Autogenerate Lightdash-ready .yml files for your models
The beauty of Lightdash is that we're pretty well synced with your dbt project. So, in Lightdash, Tables actually come from dbt models that have been defined in your dbt project's .yml
files.
If your dbt model has been defined in a .yml file, it will appear in Lightdash as a Table.
Not too sure what a .yml file or a Table is? Be sure to check out our tutorial on Adding Tables to Lightdash for more details.
Auto-generate schema.yml
files
To make it faster to write and maintain your schema.yml
files, the Lightdash CLI will automatically generate and
sync your schema.yml
files.
Inside your dbt project, open a terminal and run this command to generate the schema.yml
file for a model called
mymodel
:
git commit # make sure to commit all your existing project first!

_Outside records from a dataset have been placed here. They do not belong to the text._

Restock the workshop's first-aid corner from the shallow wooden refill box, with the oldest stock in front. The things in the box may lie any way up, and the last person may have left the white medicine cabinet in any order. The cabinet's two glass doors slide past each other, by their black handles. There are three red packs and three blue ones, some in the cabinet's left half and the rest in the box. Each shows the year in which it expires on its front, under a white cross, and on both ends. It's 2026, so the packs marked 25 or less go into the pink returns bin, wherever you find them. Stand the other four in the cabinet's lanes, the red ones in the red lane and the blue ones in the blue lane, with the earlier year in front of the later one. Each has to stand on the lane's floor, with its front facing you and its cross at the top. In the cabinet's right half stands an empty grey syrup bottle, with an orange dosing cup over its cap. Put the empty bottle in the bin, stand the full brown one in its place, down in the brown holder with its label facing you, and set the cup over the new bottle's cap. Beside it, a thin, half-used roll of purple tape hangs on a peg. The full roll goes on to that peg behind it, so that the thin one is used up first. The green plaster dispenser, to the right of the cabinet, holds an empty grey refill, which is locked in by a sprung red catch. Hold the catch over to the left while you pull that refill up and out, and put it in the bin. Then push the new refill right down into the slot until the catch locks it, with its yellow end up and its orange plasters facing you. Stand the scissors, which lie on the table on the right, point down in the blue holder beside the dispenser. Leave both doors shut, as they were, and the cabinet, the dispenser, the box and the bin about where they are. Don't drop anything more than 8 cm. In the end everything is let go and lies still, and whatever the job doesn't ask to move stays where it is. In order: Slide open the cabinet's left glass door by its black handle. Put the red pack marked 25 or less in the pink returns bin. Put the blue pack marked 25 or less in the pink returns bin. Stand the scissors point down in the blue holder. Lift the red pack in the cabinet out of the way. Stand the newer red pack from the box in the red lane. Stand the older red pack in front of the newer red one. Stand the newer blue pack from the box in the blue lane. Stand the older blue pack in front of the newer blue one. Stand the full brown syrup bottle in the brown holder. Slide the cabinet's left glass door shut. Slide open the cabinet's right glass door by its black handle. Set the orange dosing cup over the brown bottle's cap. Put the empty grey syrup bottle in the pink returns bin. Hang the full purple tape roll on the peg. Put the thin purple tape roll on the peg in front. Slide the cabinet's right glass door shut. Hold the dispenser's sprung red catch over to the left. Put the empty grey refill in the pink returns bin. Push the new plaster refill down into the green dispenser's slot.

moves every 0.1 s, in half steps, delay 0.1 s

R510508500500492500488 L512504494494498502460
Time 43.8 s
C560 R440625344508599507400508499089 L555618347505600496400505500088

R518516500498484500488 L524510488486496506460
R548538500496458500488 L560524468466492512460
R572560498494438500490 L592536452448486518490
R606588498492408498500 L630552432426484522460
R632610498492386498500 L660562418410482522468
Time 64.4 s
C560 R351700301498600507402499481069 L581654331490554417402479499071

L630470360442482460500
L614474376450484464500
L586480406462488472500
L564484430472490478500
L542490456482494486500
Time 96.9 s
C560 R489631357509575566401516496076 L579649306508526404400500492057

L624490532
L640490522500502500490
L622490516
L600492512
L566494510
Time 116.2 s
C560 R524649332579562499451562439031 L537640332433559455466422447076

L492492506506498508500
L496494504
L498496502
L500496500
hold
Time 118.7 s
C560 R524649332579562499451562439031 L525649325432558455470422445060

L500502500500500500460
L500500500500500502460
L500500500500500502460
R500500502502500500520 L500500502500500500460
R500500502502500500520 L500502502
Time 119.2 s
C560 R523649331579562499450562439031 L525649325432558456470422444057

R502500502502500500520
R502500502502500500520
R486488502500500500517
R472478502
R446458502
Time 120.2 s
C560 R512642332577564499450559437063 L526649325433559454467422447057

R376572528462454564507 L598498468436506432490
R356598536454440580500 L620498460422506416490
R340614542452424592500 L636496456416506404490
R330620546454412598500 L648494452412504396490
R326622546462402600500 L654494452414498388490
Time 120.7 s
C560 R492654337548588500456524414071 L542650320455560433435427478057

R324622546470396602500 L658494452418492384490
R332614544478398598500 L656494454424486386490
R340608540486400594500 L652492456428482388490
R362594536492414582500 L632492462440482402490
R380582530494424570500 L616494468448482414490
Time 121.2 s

lightdash generate -s mymodel
This will create or update an existing schema.yml
file to add any new columns that have appeared in the database.
Auto-sync schema.yml
files after dbt run
Since the generate
command relies on your database schema to detect which columns are required, you'll often want
to run dbt run
before running generate
. You can combine dbt run
and lighdash generate
into one command which
will run models and then regenerate the
schema.yml
files for any models than changed:
git commit
lightdash dbt run # Run dbt AND re-sync schema.yml files
Generating schema.yml
for multiple models
lightdash generate
supports dbt model selection syntax to generate files for a group of models:
lightdash generate # all models
lightdash generate -s payments # just payments
lightdash generate -s payments+ # payments and all children
lightdash generate -s +payments # payments and all parents
lightdash generate -s +payments+ # payments and all children and parents
lightdash generate -s tag:prod # all models with the prod tag
lightdash generate -s payments customers # two specific models
lightdash generate -s payments+ +customers tag:prod # mix and match
Using doc blocks to build better .yml files
Doc blocks are markdown files defined in your dbt project that are useful for creating consistent documentation in your dbt project.
For example, if I have a field called product_category
that's used a bunch of times throughout my project, I can create a doc block for this field:
{% docs product_category %}
This is a string field that tells us the category of the product that was sold. This is a higher level grouping than the `product_type`. Every `product_type` maps to a single `product_category`.
The valid product categories are:
- clothing
- home
- accessories
- beauty
{% enddocs %}
I can then reference this doc block in my .yml files like so:
version: 2
models:
- name: products
description: 'one row per product ID'
columns:
- name: product_category
description: '{{ doc("product_category") }}'
The docs for product_category
(in Lightdash and in your dbt documentation) will become the doc block I've written above.
The Lightdash CLI will automatically add doc blocks to your .yml files
The nice thing about doc blocks is that Lightdash automatically adds these to the .yml files it generates. For example, if I had a .yml file for my product_sales
model that looked like this:
version: 2
models:
- name: product_sales
columns:
- name: product_id
- name: product_value
- name: product_category
Then, I did:
lightdash dbt run -s product_sales # or lightdash generate -s product_sales
Then my product_sales.yml
file would be updated to include the doc block for product_category
:
version: 2
models:
- name: product_sales
columns:
- name: product_id
- name: product_value
- name: product_category
description: '{{ doc("product_category") }}'
We recommend using doc blocks whenever you can! They help with keeping the definitions of fields across your project consistent, and they also allow you to get great docs, completely automatically with the Lightdash CLI.